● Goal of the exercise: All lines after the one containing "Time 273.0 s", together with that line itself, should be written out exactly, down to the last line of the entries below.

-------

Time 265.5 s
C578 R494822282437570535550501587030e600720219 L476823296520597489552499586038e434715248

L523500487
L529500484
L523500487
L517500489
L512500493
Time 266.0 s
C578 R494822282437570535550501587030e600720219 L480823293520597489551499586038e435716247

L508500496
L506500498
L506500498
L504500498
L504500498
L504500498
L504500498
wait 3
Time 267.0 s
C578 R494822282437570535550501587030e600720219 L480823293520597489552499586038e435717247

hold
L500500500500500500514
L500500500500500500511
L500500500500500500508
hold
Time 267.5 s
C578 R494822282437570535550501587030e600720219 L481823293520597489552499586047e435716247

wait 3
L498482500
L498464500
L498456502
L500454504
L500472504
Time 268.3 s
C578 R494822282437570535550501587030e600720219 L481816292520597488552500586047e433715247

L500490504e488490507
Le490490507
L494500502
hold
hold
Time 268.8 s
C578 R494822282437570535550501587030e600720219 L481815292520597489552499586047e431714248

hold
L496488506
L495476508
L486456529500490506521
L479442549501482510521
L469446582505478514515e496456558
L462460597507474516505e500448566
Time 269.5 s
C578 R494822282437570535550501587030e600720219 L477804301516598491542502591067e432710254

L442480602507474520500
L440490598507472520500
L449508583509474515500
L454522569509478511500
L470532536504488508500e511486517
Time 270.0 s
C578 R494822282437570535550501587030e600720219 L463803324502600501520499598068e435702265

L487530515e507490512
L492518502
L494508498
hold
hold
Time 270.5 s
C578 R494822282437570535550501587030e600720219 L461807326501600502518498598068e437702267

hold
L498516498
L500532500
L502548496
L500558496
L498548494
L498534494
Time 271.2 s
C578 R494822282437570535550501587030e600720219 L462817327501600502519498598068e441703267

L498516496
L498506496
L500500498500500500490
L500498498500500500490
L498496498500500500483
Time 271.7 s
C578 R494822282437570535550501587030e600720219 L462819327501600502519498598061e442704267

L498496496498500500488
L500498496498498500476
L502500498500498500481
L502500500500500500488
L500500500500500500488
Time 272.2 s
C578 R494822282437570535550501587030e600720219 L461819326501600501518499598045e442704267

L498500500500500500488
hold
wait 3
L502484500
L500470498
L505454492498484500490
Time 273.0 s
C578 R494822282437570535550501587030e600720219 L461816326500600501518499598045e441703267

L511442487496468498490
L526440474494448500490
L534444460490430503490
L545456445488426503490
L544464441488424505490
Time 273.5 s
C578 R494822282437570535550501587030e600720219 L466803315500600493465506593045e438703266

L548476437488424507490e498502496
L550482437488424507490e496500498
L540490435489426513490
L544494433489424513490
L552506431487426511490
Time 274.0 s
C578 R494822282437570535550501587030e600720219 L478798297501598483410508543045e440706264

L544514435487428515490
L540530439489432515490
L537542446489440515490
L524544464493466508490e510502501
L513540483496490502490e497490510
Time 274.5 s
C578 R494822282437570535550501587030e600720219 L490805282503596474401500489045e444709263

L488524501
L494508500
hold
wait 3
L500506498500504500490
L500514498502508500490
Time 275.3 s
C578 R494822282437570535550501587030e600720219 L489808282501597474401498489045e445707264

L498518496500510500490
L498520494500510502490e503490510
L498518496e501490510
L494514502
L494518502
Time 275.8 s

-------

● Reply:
Time 273.0 s
C578 R494822282437570535550501587030e600720219 L461816326500600501518499598045e441703267

L511442487496468498490
L526440474494448500490
L534444460490430503490
L545456445488426503490
L544464441488424505490
Time 273.5 s
C578 R494822282437570535550501587030e600720219 L466803315500600493465506593045e438703266

L548476437488424507490e498502496
L550482437488424507490e496500498
L540490435489426513490
L544494433489424513490
L552506431487426511490
Time 274.0 s
C578 R494822282437570535550501587030e600720219 L478798297501598483410508543045e440706264

L544514435487428515490
L540530439489432515490
L537542446489440515490
L524544464493466508490e510502501
L513540483496490502490e497490510
Time 274.5 s
C578 R494822282437570535550501587030e600720219 L490805282503596474401500489045e444709263

L488524501
L494508500
hold
wait 3
L500506498500504500490
L500514498502508500490
Time 275.3 s
C578 R494822282437570535550501587030e600720219 L489808282501597474401498489045e445707264

L498518496500510500490
L498520494500510502490e503490510
L498518496e501490510
L494514502
L494518502
Time 275.8 s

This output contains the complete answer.